Mr Hall, reaching for bread, gave Sophia a confiding wink. ‘That would be only one day of each month, my dear. The Lord has favored Slains in many ways, not least by providing this castle with such an amiable mistress, but He prefers, for reasons of His own, to leave those favors wrapped in fog and foul winds. If you should see the sunrise twice before the summer comes, then you may count yourself most fortunate.’

The countess laughed. ‘Good Mr Hall, you’ll make the poor lass melancholy. I grant that you yourself have never seen Slains in fair weather, but the sun shines even here, from time to time.’

She looked a younger woman when she laughed. She would have been approaching sixty, so Sophia judged, and yet her face was firm and well-complexioned, and her eyes were clear and knowing, lively with intelligence. They noticed when Sophia’s own gaze traveled to the portraits hung to each side of the window.

‘They are both handsome men,’ the countess told her, ‘are they not? That is my husband, the late earl. The artist gave him a stern countenance, but he was a most kindly man, in life. The other is my son, Charles, who is now the Earl of Erroll and, by birthright of that title, Lord High Constable of Scotland. Or what may be left of Scotland,’ she said, drily, ‘now that parliament has ratified the Union.’

Mr Hall said, ‘Yes, it is a troubling thing.’

‘An injury,’ the countess said, ‘which I do hope will not go long unanswered.’

Mr Hall glanced at Sophia in the way her uncle had when a discussion touched on something he had not thought fit for her to hear. He asked, ‘How does your son? I do regret I have not seen him much of late, in Edinburgh. Is he well?’

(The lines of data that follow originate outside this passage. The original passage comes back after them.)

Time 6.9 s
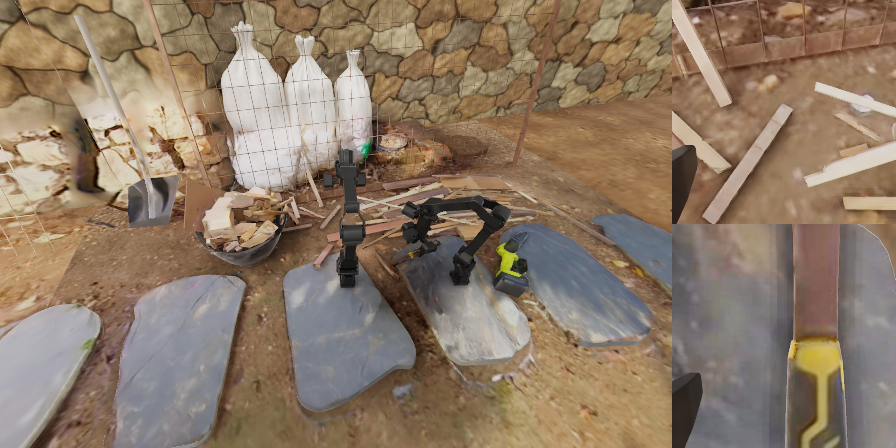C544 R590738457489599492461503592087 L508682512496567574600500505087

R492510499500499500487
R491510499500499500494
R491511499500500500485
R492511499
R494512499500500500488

‘Quite well, I thank you, Mr Hall.’

‘His Grace the Duke of Hamilton remarked to me the other day he feared the Earl of Erroll did think ill of him, because the earl no longer keeps his company.’

The countess sat back to let Kirsty clear the empty plate away, and smiled a careful smile that had an edge of warning to it. ‘I do not know my son’s opinions, nor yet his affairs.’